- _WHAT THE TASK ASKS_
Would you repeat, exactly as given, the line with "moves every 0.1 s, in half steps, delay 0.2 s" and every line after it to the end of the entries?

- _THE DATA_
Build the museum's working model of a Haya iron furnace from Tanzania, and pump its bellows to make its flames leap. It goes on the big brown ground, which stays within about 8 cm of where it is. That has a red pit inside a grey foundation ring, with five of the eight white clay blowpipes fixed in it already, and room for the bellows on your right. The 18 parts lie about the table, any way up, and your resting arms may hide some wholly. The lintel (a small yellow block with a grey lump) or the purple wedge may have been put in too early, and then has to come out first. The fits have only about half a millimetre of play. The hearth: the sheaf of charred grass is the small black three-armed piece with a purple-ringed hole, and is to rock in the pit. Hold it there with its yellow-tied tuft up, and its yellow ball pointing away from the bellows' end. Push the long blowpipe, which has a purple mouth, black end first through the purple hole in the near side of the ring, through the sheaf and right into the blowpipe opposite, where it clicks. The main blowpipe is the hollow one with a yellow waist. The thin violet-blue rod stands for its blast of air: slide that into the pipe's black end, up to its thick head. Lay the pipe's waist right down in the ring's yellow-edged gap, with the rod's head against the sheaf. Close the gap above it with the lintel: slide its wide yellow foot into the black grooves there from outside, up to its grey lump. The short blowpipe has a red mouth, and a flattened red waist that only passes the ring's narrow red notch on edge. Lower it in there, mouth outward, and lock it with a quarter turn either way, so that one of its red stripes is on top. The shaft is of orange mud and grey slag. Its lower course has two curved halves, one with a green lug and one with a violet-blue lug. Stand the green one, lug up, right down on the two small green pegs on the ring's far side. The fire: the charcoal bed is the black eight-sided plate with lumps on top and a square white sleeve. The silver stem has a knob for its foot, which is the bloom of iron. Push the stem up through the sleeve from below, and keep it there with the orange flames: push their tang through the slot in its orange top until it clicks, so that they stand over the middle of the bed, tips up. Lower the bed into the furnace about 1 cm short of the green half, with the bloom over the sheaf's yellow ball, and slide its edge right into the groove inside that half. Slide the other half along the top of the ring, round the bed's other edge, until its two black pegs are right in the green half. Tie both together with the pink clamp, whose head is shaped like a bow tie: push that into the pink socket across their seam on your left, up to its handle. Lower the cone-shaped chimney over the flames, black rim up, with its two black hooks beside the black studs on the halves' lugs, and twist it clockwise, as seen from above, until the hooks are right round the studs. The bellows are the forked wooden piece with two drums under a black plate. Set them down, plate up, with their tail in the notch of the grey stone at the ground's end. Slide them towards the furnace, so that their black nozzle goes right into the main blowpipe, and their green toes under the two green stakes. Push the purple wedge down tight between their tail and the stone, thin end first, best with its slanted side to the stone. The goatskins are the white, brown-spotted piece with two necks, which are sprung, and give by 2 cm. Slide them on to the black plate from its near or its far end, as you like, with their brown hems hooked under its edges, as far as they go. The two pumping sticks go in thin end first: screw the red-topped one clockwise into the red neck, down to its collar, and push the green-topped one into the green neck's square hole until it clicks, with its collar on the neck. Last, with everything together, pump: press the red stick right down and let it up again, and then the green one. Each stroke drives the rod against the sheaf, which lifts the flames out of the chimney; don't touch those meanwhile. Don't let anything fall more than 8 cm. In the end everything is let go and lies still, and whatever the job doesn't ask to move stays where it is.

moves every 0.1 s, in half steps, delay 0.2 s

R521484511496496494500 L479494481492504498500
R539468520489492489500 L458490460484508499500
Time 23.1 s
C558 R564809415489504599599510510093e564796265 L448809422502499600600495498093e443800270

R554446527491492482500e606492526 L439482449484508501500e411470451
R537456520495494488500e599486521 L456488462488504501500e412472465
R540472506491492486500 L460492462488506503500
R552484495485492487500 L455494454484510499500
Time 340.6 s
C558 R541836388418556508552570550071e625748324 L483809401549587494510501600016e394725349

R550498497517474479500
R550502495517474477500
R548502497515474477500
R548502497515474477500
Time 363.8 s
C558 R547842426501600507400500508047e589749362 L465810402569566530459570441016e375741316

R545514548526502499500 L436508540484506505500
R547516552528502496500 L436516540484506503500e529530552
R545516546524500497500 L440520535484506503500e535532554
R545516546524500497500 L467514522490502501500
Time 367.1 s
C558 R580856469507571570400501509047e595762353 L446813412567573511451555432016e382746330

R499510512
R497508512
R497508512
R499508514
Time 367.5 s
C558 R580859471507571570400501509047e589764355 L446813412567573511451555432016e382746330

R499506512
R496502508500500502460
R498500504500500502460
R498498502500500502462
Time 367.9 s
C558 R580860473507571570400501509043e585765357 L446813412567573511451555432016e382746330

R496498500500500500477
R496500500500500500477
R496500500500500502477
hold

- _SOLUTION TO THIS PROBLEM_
moves every 0.1 s, in half steps, delay 0.2 s

R521484511496496494500 L479494481492504498500
R539468520489492489500 L458490460484508499500
Time 23.1 s
C558 R564809415489504599599510510093e564796265 L448809422502499600600495498093e443800270

R554446527491492482500e606492526 L439482449484508501500e411470451
R537456520495494488500e599486521 L456488462488504501500e412472465
R540472506491492486500 L460492462488506503500
R552484495485492487500 L455494454484510499500
Time 340.6 s
C558 R541836388418556508552570550071e625748324 L483809401549587494510501600016e394725349

R550498497517474479500
R550502495517474477500
R548502497515474477500
R548502497515474477500
Time 363.8 s
C558 R547842426501600507400500508047e589749362 L465810402569566530459570441016e375741316

R545514548526502499500 L436508540484506505500
R547516552528502496500 L436516540484506503500e529530552
R545516546524500497500 L440520535484506503500e535532554
R545516546524500497500 L467514522490502501500
Time 367.1 s
C558 R580856469507571570400501509047e595762353 L446813412567573511451555432016e382746330

R499510512
R497508512
R497508512
R499508514
Time 367.5 s
C558 R580859471507571570400501509047e589764355 L446813412567573511451555432016e382746330

R499506512
R496502508500500502460
R498500504500500502460
R498498502500500502462
Time 367.9 s
C558 R580860473507571570400501509043e585765357 L446813412567573511451555432016e382746330

R496498500500500500477
R496500500500500500477
R496500500500500502477
hold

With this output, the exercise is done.